Audit : L’IPHB contre-attaque

Iphb-contre-attaque
Bras de fer - Conseillers généraux et régionaux ont boudé la réunion de l’Institution patrimoniale du Haut Béarn hier soir.

Mr Bayé
Mr Bayé

Aucun élu du département des Pyrénées-Atlantiques ou de la région Midi-Pyrénées n’a siégé le mardi 3 décembre 2013 au conseil de gestion de l’IPHB. Le président par intérim, François Bayé (l’autre, usé jusqu’au genou s’apprète à faire son entrée pédestre et triomphale à Paaaaris) proposait au conseil (juste une proposition) de débattre du “cahier des charges” de l’évaluation de l’IPHB… conduite par l’institution.

Nous n’irons pas à une réunion pour définir le cahier des charges d’une étude parallèle”, avait averti le conseil général Jean-Claude Coste, le bras de fer continue entre l’IPHB et l’un de ses principaux fournisseurs, le Département, sur qui la légitimité de conduire une étude d’évaluation sur les actions menées par l’IPHB entre 2007 et 2013.

“Pas un centime”

Pour l’heure, c’est le conseil général qui a la maîtrise d’oeuvre de cet audit, confié au cabinet Planète publique. Du côté de l’IPHB, on martèle qu’il est inscrit dans la charte que seule l’institution (via son conseil de gestion) peut assurer cette maîtrise d’oeuvre. Il est donc proposé hier de bâtir un cahier des charges pour un audit placé sous la responsabilité de l’IPHB, “comme le prévoit la charte”. Et que conseil général et Région devraient financer.

Ils pourront dire ce qu’ils veulent, rétorque Jean-Claude Coste. Ni le Conseil général ni la Région ne mettront un centime sur cette étude-là. Une étude a démarré. Ils refusent d’y participer. C’est dommage.” Un conseil syndical (l’instance exécutive de l’IPHB) devra voter à la mi-décembre sur l’opportunité de financer une “autre étude”. Par la seule manne des communes.

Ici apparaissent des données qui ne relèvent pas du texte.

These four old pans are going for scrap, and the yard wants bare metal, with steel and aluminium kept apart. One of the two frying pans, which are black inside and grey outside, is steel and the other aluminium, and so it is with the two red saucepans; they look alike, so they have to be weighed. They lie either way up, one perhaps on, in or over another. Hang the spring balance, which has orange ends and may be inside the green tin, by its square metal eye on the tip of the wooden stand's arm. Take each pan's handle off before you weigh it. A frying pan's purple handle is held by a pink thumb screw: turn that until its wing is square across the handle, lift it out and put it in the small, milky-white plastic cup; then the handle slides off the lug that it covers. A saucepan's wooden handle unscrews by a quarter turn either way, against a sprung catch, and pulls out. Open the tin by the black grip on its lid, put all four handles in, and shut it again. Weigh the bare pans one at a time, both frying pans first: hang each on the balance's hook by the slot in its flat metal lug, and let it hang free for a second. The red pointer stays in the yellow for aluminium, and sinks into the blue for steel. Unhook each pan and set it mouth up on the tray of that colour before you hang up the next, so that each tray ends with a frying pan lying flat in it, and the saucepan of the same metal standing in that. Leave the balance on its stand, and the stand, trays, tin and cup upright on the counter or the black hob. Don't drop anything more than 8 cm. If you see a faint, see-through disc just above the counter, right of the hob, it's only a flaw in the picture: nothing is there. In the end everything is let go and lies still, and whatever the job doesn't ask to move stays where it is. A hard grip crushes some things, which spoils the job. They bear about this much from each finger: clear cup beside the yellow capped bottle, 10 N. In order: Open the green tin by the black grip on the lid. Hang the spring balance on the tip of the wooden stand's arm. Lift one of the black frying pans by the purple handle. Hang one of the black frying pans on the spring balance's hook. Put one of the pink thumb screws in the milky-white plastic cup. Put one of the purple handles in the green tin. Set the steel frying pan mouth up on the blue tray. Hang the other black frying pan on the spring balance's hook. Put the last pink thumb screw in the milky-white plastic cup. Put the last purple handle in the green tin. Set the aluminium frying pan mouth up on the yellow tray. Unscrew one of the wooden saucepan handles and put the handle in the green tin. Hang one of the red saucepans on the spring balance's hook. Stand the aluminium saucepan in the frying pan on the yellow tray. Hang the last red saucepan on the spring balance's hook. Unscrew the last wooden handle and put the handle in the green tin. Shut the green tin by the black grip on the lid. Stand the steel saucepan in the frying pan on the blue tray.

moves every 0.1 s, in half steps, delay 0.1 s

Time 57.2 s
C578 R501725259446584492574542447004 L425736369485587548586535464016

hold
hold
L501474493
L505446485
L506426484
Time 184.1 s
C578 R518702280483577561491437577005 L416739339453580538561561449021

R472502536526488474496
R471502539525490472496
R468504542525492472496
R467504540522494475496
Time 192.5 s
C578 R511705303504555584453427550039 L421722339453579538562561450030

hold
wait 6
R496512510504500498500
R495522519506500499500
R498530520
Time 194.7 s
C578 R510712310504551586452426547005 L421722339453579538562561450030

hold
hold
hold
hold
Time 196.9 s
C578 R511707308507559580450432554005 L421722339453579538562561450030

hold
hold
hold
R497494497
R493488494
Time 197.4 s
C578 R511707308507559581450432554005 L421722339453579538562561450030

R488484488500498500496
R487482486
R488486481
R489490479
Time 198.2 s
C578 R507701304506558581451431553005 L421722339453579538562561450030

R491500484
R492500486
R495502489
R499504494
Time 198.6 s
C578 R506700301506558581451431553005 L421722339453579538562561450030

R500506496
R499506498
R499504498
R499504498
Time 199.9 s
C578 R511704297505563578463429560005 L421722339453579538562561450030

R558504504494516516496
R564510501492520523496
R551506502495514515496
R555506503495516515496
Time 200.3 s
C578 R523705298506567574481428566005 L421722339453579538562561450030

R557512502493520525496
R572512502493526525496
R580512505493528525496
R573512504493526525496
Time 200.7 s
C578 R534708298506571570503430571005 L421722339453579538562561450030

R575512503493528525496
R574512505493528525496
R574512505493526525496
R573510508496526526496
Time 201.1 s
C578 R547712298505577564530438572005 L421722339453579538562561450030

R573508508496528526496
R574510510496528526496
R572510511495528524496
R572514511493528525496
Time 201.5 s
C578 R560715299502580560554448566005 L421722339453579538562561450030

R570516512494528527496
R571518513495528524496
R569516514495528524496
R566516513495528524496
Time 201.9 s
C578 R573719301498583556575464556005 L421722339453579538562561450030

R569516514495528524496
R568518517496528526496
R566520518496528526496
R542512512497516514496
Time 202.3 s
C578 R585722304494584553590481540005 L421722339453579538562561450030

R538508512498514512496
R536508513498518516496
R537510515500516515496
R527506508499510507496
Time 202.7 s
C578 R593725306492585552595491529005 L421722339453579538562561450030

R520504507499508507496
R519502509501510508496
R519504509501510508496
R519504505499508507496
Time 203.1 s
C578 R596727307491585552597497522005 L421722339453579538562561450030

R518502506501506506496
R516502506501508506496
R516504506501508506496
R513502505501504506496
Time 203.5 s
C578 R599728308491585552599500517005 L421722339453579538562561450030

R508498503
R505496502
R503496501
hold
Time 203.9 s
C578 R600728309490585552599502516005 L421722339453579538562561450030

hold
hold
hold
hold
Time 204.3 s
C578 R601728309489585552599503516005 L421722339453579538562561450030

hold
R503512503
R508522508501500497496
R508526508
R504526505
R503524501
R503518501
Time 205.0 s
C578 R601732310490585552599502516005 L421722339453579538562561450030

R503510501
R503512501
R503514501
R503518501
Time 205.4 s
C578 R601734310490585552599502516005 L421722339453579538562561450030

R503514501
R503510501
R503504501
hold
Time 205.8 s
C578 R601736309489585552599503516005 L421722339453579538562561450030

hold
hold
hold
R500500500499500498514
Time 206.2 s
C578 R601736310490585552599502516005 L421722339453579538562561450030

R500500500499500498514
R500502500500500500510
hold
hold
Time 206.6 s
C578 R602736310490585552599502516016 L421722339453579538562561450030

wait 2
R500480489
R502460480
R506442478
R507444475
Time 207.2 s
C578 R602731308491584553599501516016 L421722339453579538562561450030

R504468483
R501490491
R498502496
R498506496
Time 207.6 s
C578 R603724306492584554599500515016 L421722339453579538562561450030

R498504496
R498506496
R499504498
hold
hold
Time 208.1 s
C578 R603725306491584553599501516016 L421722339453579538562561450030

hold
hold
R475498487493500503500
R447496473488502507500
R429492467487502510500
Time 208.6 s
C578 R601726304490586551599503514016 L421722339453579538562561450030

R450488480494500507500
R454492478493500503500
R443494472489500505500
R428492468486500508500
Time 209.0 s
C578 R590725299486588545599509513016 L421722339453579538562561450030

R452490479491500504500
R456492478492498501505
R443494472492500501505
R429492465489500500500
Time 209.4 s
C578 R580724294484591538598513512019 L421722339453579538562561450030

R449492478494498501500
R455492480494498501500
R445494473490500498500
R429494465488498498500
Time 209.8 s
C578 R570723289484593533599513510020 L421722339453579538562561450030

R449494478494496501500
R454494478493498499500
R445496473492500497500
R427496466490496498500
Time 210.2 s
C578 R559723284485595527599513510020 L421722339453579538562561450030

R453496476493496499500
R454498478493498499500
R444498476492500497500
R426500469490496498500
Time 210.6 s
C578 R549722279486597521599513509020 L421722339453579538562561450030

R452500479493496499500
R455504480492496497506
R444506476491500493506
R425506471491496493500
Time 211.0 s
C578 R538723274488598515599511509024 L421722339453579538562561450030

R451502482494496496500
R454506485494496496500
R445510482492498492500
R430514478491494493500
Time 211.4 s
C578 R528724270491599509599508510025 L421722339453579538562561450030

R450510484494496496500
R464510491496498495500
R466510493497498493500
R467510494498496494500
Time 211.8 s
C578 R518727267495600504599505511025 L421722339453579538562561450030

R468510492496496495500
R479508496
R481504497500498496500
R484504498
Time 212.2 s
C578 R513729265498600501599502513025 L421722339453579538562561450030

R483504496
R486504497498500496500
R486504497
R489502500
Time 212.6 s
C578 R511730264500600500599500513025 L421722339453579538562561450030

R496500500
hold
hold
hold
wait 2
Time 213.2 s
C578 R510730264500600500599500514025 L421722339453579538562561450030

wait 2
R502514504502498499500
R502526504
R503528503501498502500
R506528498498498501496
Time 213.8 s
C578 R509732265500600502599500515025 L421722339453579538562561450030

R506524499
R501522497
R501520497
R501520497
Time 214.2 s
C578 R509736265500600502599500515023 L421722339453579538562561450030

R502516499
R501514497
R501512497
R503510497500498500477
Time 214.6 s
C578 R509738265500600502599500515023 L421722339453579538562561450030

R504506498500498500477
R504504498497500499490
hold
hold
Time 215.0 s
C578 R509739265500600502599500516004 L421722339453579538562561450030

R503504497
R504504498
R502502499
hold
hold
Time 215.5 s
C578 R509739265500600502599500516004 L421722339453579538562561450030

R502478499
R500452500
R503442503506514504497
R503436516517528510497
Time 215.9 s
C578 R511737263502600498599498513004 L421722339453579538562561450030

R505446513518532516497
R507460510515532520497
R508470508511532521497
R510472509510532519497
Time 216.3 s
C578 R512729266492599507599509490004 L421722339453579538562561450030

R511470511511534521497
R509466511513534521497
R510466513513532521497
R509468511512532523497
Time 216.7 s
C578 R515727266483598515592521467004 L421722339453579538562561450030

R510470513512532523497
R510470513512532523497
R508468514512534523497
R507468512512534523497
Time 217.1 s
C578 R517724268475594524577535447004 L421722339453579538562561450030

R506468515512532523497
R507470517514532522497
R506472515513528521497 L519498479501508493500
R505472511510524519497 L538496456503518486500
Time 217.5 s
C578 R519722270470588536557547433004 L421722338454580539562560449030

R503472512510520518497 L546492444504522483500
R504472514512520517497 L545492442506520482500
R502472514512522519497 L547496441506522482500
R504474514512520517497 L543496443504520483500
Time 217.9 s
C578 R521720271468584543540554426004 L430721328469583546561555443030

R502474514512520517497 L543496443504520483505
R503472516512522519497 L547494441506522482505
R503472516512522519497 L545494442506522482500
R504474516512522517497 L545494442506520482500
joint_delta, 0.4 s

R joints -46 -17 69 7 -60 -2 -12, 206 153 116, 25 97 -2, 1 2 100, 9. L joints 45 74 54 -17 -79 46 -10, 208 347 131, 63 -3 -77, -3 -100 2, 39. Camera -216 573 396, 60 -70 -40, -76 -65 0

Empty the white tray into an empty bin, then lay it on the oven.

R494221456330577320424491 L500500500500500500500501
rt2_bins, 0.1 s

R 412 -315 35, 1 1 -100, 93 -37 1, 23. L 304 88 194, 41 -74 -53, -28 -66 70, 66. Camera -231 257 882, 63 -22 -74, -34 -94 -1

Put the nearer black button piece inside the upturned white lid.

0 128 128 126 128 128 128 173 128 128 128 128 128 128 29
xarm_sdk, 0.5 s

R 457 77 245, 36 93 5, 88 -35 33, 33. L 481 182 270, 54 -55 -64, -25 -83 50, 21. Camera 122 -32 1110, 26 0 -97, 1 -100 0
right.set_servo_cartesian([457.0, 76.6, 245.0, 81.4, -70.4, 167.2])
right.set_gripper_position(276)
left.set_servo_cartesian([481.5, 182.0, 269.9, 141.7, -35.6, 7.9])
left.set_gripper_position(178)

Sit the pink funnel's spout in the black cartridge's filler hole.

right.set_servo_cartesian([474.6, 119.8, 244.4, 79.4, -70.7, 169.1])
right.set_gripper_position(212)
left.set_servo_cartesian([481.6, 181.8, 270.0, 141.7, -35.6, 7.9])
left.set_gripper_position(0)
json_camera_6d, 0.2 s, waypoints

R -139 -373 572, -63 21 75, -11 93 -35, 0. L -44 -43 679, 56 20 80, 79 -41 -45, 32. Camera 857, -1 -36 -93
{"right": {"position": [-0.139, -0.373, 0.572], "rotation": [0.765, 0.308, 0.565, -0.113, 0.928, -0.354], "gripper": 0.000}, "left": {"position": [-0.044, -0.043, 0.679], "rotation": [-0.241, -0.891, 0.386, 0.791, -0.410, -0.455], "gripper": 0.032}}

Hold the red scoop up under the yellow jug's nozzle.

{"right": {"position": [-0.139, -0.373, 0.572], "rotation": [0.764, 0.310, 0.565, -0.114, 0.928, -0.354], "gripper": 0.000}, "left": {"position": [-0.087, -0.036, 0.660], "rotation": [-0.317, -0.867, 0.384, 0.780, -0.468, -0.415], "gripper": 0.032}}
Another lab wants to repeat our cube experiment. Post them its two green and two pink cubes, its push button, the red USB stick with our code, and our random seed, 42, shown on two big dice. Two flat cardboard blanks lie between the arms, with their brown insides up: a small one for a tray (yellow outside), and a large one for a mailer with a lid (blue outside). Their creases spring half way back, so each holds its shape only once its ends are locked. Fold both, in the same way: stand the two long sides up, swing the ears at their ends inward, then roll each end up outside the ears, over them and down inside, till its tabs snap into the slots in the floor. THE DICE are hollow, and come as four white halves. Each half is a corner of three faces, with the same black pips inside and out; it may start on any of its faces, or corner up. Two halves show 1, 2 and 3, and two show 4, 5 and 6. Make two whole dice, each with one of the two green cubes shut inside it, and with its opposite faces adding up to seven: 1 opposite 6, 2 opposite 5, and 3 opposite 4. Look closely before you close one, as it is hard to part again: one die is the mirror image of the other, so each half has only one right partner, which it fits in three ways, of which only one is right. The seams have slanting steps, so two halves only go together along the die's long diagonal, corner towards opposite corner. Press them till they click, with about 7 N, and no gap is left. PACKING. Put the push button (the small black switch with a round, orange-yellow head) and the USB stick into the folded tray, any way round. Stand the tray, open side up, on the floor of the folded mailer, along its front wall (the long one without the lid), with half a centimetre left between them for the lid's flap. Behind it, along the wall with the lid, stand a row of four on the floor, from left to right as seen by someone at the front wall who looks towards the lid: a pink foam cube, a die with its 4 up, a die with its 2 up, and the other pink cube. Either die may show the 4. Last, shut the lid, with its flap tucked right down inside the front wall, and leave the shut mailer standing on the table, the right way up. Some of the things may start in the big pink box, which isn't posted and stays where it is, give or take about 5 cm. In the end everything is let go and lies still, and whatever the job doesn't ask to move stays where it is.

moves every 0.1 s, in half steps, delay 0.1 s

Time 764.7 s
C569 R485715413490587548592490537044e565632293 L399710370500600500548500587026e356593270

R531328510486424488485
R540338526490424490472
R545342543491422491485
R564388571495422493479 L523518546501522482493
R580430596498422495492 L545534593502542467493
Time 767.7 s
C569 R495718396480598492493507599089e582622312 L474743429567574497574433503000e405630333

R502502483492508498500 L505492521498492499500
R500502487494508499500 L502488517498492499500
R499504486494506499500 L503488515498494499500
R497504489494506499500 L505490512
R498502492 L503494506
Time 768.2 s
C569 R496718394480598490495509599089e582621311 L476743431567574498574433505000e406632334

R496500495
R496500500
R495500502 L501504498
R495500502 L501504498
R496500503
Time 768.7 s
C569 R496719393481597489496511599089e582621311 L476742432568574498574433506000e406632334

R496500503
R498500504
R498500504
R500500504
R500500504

Source : La République des Pyrénées (papier).

Oloron, c’est Dallas !

Le feuilleton IPHB continue. Le scénariste fou de l’Institut Pas très moral du Haut-Béarn est un homme de talent qui ne manque pas d’audace.

  1. Ils respectent leur charte à la lettre, sans en ommettre un iota, sauf bien sûr quand il s’agit de l’ours (Lire Impossible de déroger à nos statuts, nos règles, nos fondements...)
  2. Pas question de permettre à quelqu’un “insensible aux charmes, aux finesses et aux subtilités de fonctionnement de la structure” de jeter un oeil sur la gestion et l’efficacité de la vénérable institution. Le linge sâle doit se laver (plus blanc que blanc) en famille: les différentes instances du grand machin.
  3. Un audit est en route. Tant pis pour les commenditaires régionaux et départementaux, tant pis pour ce maudit bureau de consultance, L'IPHB ne joue pas le jeu et ne coopère pas. Ils vont créer leur cahier des charges pour mettre en valeur leur bilan et ils osent demander à la région et au département, ces ingrats, de le financer.

"Les cons, ça ose tout. C'est même à ça qu'on les reconnaît." (Michel Audiard, Les tontons flingueurs)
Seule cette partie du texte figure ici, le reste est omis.